The bill now before the British Parliament would give mesothelioma patients who could not trace the origins of their disease to a liable company the opportunity to still receive some compensation through a fund paid for by insurance companies. The bill, which represents at least two years of negotiation with representatives of the British insurance industry, makes it mandatory for insurers to pay into the fund. While the bill still puts a cap on the amount of compensation a mesothelioma patient can receive, the cap is much higher than the previous government-funded program could provide.

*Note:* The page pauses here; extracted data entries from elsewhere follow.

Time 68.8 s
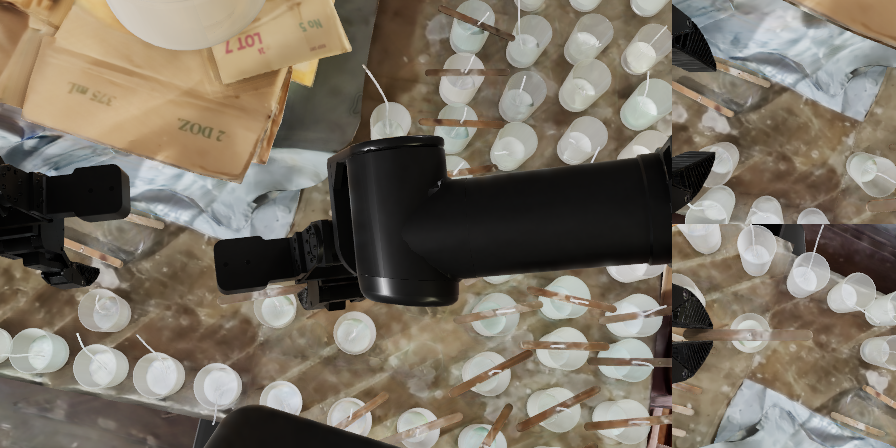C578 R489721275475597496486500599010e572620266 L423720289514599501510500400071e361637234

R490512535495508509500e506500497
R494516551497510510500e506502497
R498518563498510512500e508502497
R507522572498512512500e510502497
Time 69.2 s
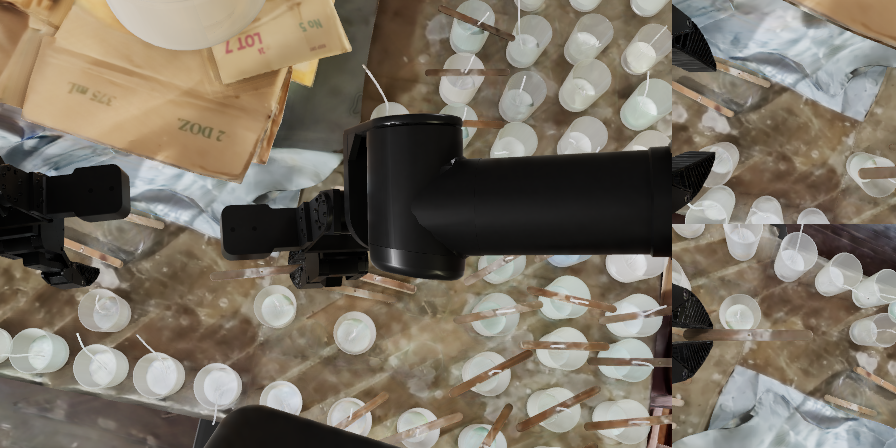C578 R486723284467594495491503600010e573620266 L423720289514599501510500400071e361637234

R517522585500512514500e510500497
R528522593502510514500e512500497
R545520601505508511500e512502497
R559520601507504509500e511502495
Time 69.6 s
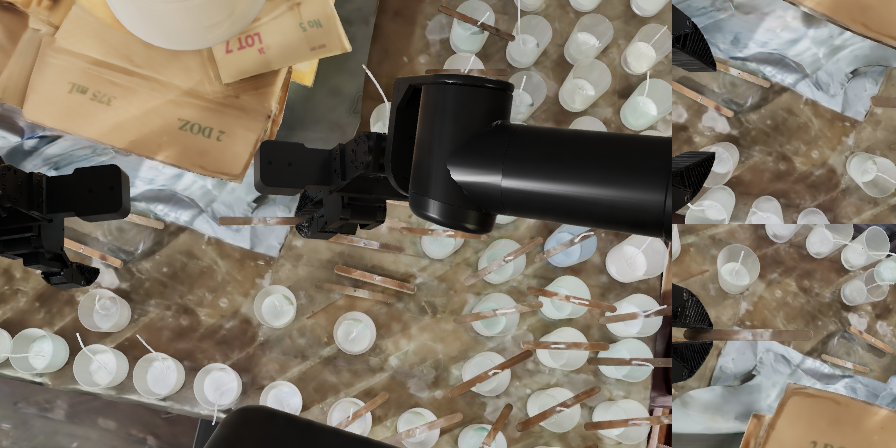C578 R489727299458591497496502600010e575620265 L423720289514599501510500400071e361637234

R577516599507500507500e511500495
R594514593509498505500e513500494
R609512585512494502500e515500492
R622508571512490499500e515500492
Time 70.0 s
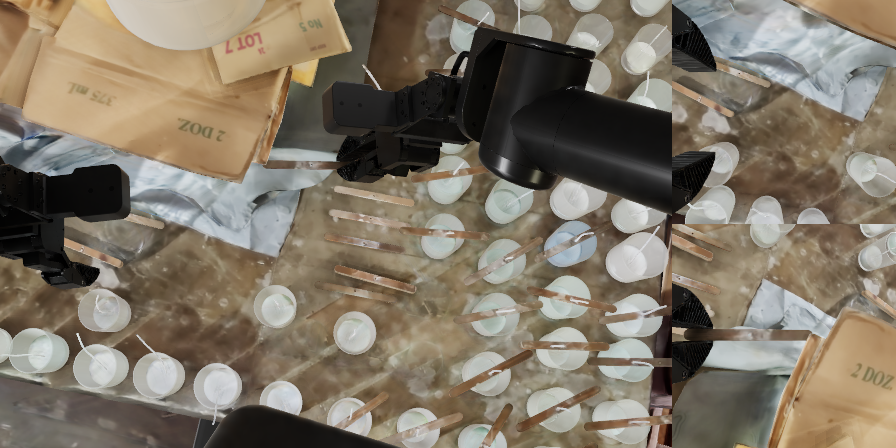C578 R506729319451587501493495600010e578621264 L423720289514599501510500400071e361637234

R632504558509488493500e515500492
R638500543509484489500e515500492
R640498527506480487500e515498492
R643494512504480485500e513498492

But the bill limits eligibility for compensation to patients who were diagnosed with mesothelioma after July of 2012, a fact that some advocacy groups say leaves hundreds of patients out in the cold. “It’s understandable that those diagnosed with this terrible disease and the loved ones of those who have died would welcome an initiative aimed at helping victims to recover compensation,” union organizer Michael Blench told online news source, The Chronicle. “But it’s important to look at the detail of the bill and to see that it is not the act of benevolence it has been portrayed as.”

Blench claims that even mesothelioma patients who do receive compensation under the new law will be short-changed because of compensation levels which fall about 30% below the average asbestos payout. Blench and others have called for the bill to be amended to include patients diagnosed since 2010 and to ensure a higher level of compensation for all patients.

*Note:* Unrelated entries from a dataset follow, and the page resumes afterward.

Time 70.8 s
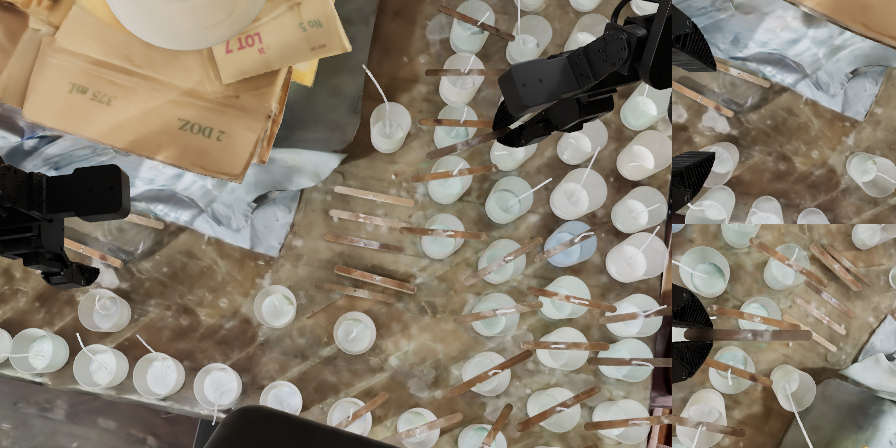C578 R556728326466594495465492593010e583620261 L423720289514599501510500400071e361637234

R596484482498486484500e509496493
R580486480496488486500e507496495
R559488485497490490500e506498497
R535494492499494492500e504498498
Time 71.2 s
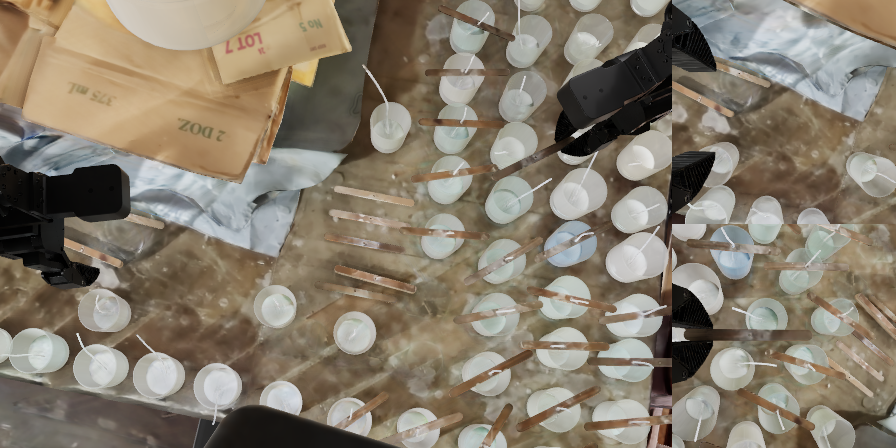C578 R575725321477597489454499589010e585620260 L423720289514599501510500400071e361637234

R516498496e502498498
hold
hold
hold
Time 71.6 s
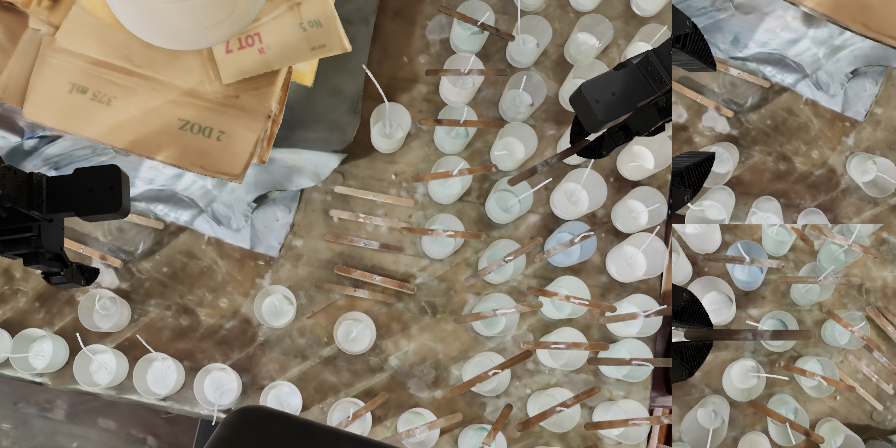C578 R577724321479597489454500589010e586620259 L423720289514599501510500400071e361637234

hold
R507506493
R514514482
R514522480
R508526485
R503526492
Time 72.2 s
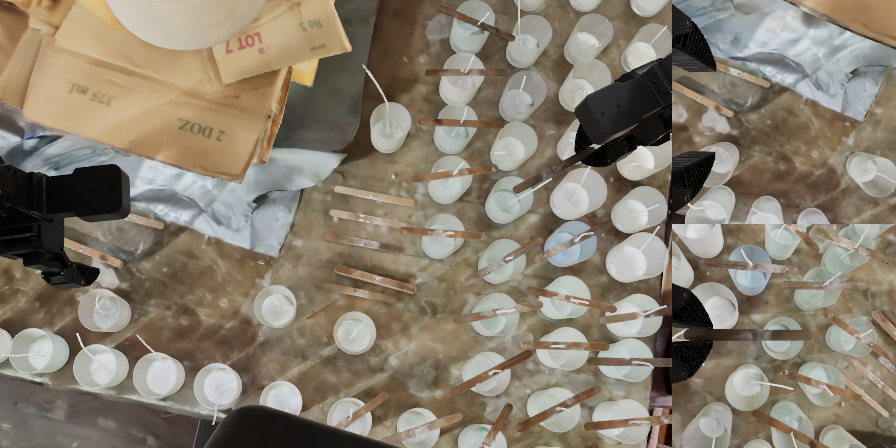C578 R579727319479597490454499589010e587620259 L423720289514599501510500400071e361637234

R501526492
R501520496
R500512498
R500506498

Mesothelioma is the most deadly of a long list of diseases linked to asbestos exposure. In the UK, as elsewhere in the world, most mesothelioma victims were exposed to asbestos in an industrial or construction job, or by living around the dust.  Mesothelioma kills an estimated 2,400 people in the UK each year and the country’s Health and Safety Executive (similar to the Occupational Safety and Health Administration in the US) is forecasting a further 56,000 deaths over the next 30 years as the asbestos in older buildings deteriorates.

Source:

Butcher, Joanne, “Jarrow MP claims Mesothelioma Bill would deny hundreds justice”, May 25, 2013, Chronicle Live.